In Bandwidth Shipping v Intaari [2007] EWCA Civ 998, the Court of Appeal stated that s.68 imposed a high hurdle to a party seeking to set aside an award.

A common complaint in rent review cases is the arbitrator using his own expertise on rental values. An arbitrator is entitled to make use of his own experience in reaching his conclusions, provided that it is of a kind and in the range of knowledge that one would reasonably expect the arbitrator to have, and providing that he uses it to evaluate the evidence called and not to introduce new and different evidence (Checkpoint Ltd v Strathclyde Pension Fund [2003] EWCA Civ 84).
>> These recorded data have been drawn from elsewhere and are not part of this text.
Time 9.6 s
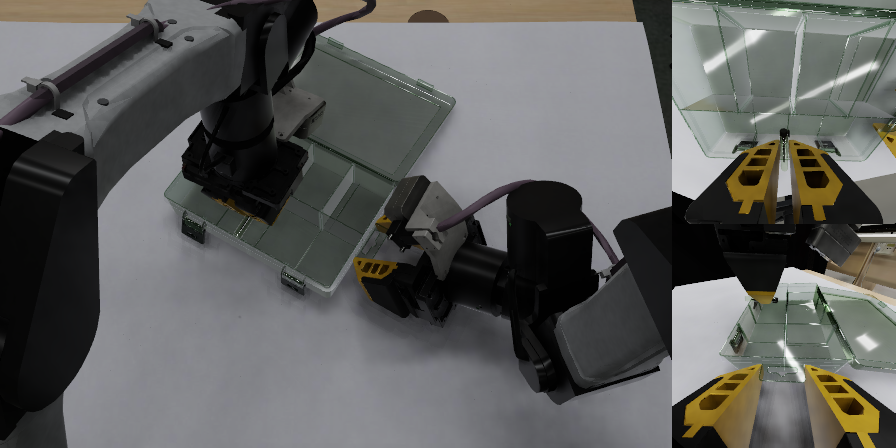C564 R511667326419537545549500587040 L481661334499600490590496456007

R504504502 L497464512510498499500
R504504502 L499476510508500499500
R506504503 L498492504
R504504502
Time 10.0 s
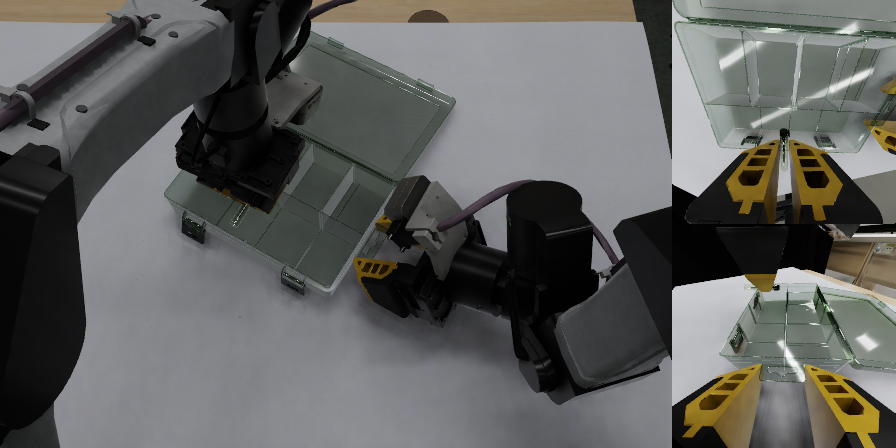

But an arbitrator cannot use his expertise to introduce new evidence which he then fails to allow the parties to address (see Eastcheap Dried Fruit & Co v NV Gerbroedus Catz Handelsvereeniging [1962] 1 Lloyds Rep 283; or make an award based upon arguments or evidence that were not presented to him, or upon a basis that is contrary to the common assumption of the parties as represented to him: see the judgment of Bingham J (as he then was) in Zermalt Holdings SA v Nu-Life Upholstery Repairs Limited [1985] 2 EGLR, 14 at page 15 K-N.

He may however deploy the evidence that he has heard in a way that is materially different from the way in which the parties' valuers did, provided that the parties have raised the issue and/or that it is a point with which they have had an opportunity to deal (see Bulfracht (Cyprus) Ltd v Boneset Shipping Ltd (The Pamphilios) [2002] 2 Ll Rep 681).

Under s.68 substantial injustice must have been caused for a challenge to succeed. Having chosen arbitration the parties cannot validly complain of substantial injustice unless what has happened simply cannot, on any view, be defended as an acceptable consequence of that choice. Provided a party has not been deprived of his opportunity to present his case properly and would have conducted his case in a similar way with or without the irregularity, the award would be upheld.

An arbitrator is not obliged to deal with each and every point in dispute. It is sufficient if he deals with the main issues.

The court has wide discretion whether to remit or set aside the award, but subject to s.68 (3). In general it will remit the matter, unless it is clear what the correct answer is.

Challenging rent review arbitration awards is not easy, but as the economy tightens more attempts may occur.